学位論文要旨



No 117187
著者(漢字) 松田,裕子
著者(英字)
著者(カナ) マツダ,ユウコ
標題(和) EUにおける農地支払制度の構造と機能 : ドイツ・バイエルン州に関する事例研究
標題(洋)
報告番号 117187
報告番号 甲17187
学位授与日 2002.03.29
学位種別 課程博士
学位種類 博士(農学)
学位記番号 博農第2383号
研究科
専攻
論文審査委員 主査: 東京大学 教授 生源寺,眞一
 東京大学 教授 岩本,純明
 東京大学 教授 谷口,信和
 東京大学 助教授 小田切,徳美
 東京大学 助教授 中嶋,康博
内容要旨 要旨を表示する

 本論文では,条件不利地域に対する補償金(LFA補償金),農業環境政策の助成金(環境助成金),92年CAP改革で導入された支持価格の引下げに対する補償支払(耕種作物プレミアム)の3つの農地支払制度を分析対象としている.本論文では,まず3つの制度の詳細な分析を行なった上で,理論上興味のある問題を抽出して分析している.以下では,後者について述べる.

 EUの農業政策体系において,農地支払という政策手段はいまや大きな比重を有しているが,制度の運用においては,土地を支払のベースとしているがゆえに発生する次の二つの問題を指摘できる.

 一つは,土地の質的差異に起因する支払の過剰と不足の問題であり,とりわけ便乗効果と表現される過剰支払として顕在化する.現行の制度の下では多くの場合,一定の地域の中では面積当たり支払単価が同一であるという意味で,一律の農地支払が行なわれている.しかし,農業生産は土地を形成する様々な因子によって影響を受け,このことが栽培可能な作目の種類の相違等を生み出すことを考慮すると,農地支払制度の運用においては,品質及び位置に差異があるという土地の特質を無視することができない.また,こうした差異を考慮しないとすれば,それは様々な問題を引き起こすものと考えられる.

 本論文では,こうした見地から,便乗問題が草地助成措置において顕著に発現することを論じている.農業環境プログラムへの参加による逸失所得の水準は,助成措置の適用される農地における代替的利用の有無に依存する.各経営は,いくつかの選択的用途から得られる地代を比較考量して,助成措置の下で得られる地代と助成金の合計額が,それ以外の最適な用途に利用したならば得られたであろう地代(即ち,助成措置に参加した場合の機会費用)を上回る場合に参加するであろう.言い換えれば,少なくとも最適な用途の地代とプログラム参加の下での地代の差額分(即ち,助成措置への参加による逸失所得)が助成金によって補償されない限り,草地助成措置に参加する経済的誘因は働かない.

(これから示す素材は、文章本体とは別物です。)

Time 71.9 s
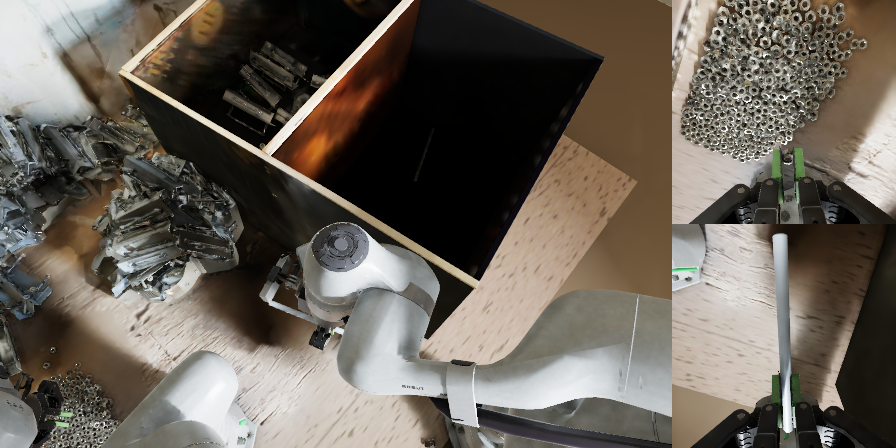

 しかし,参加による逸失所得は土地間,従って経営間で均一でないから,一律支払の下では逸失所得の補償の度合いが異なるという意味において,支払の実質格差が生じることは避けられない.とりわけ自然条件の制約から耕地としての利用が不可能な限界草地では,農地を粗放的草地として利用するより他に経営上の選択肢はない.これに加えて無視できないのは,草地助成措置が要件としている営農,即ち「合法的農業(ordnungsgemaBe Landwirtschaft)」が,通常の限界草地ではこれまでも守られてきていることである.従来から草地助成措置の要件に沿った様式で営農が行なわれているということは,この助成措置に参加しても追加的な要件が発生しないことを意味する.よって,これら二つの理由から,限界草地における参加による逸失所得はゼロと見なすことができる.従って,限界草地においては環境助成金の全額が追加的な所得となり,便乗効果が発生する.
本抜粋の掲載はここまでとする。